Learn How To Pick the Perfect Culinary School for You
Time spent in culinary school may be a time full of surprises.
Every culinary school offers unique experiences, some you’ll get no place else. The basic format and curriculum is the same but every instructor is an entirely unique individual who is often quite passionate about his or her culinary niche.
A culinary school instructor passionate about the very freshest ingredients possible is likely to insist on field trips that involve foraging through the forest for wild mushrooms or traipsing across the countryside to gather wild strawberries.
A seafood aficcionado might lead his or her culinary school class to the seashore where breakfast is likely to consist of toast points and fresh sea urchin or snails gathered moments before from the rocks and coral formations hugging the coastline. Freshly harvested kelp and other edible seaweeds are available to round out the meal and add a hint of salt to the flavors.
Under the tutelage of a culinary school instructor of this ilk, it’s not unusual to be handed a shovel, a bucket, and instructions for digging and identifying clams. A quick glance down the beach might reveal a glimpse of the whole class, bottoms up and arms shoulder deep in the sand, in a race to see who can actually capture the most of these strangely mobile mollusks.

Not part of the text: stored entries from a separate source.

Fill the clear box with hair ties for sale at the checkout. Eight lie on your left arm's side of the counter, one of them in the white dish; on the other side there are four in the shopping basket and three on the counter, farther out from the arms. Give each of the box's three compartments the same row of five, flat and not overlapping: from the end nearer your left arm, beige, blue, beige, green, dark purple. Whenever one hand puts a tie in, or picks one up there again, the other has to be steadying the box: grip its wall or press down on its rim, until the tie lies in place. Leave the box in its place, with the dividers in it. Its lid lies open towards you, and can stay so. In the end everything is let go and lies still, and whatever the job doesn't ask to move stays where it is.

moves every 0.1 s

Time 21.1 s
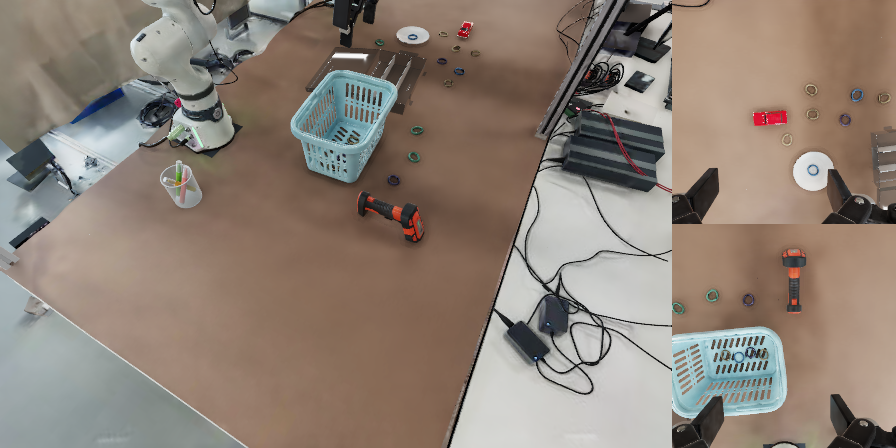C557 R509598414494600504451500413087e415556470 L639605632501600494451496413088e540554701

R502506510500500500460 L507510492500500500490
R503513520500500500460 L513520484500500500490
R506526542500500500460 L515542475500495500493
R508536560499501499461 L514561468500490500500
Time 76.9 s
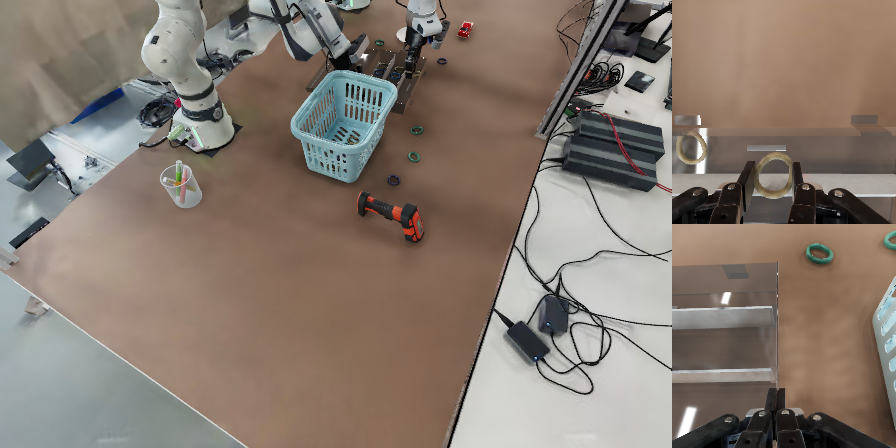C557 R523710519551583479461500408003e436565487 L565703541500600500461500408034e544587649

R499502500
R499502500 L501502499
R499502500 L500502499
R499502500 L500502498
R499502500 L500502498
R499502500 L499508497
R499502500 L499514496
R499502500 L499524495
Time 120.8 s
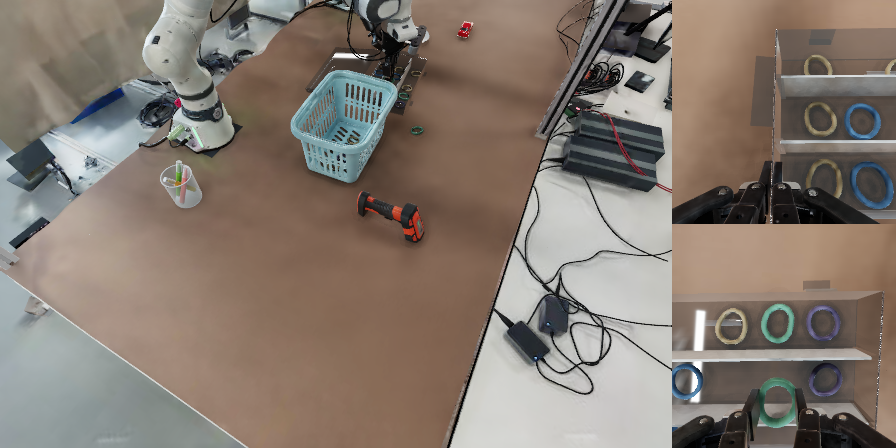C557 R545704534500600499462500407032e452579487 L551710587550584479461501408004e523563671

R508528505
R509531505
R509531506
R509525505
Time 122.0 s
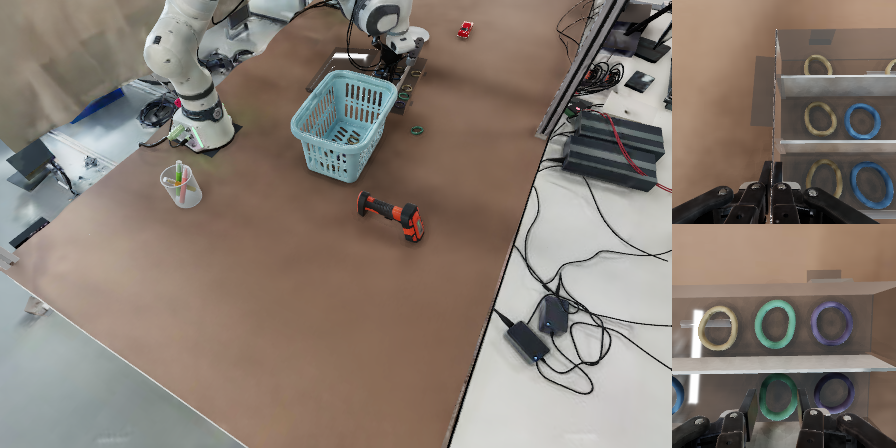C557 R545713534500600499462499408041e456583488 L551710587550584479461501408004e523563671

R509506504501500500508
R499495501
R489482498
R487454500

This culinary school lesson won’t end at the beach, however. The clam chowder you’ll make once you’re back in the school’s kitchens will be a chowder you’ll remember fondly forever.
Your butchery classes in culinary school may present you with a side of beef, a whole lamb, or perhaps a halibut as big as a table that needs to be cleaned, dressed, carved, and whittled down to single serving-size portions.
Fancy food is pretty food and you’ll surely find yourself playing artistically with your food while in culinary school. You’ll become adept at making edible mushroom flowers, root vegetable roses, pinecone carrots, onion firecrackers, and intricate mosaics made from sour cream and gelatin.
You’ll learn how to carve a garden-full of freesia flowers from just one carrot that will add an elegant touch to the simplest of salads and how to carve a graceful and elegant swan from a big block of ice.
In culinary school, you’ll most likely learn that there are 101 pleats in the tall chef’s hats, each pleat representing a different way to cook an egg. You’ll master them all.
Oh, sure. Even in culinary school you’ll have hours and hours of boring lectures, tons of homework, and enough tests to unnerve even the most hardy student. Those things are a given in schools of all kinds.
But it’s only in culinary school that you’ll get graded for making the most over the top, sinfully rich, mouthwateringly decadent ice creams your imagination can dream up.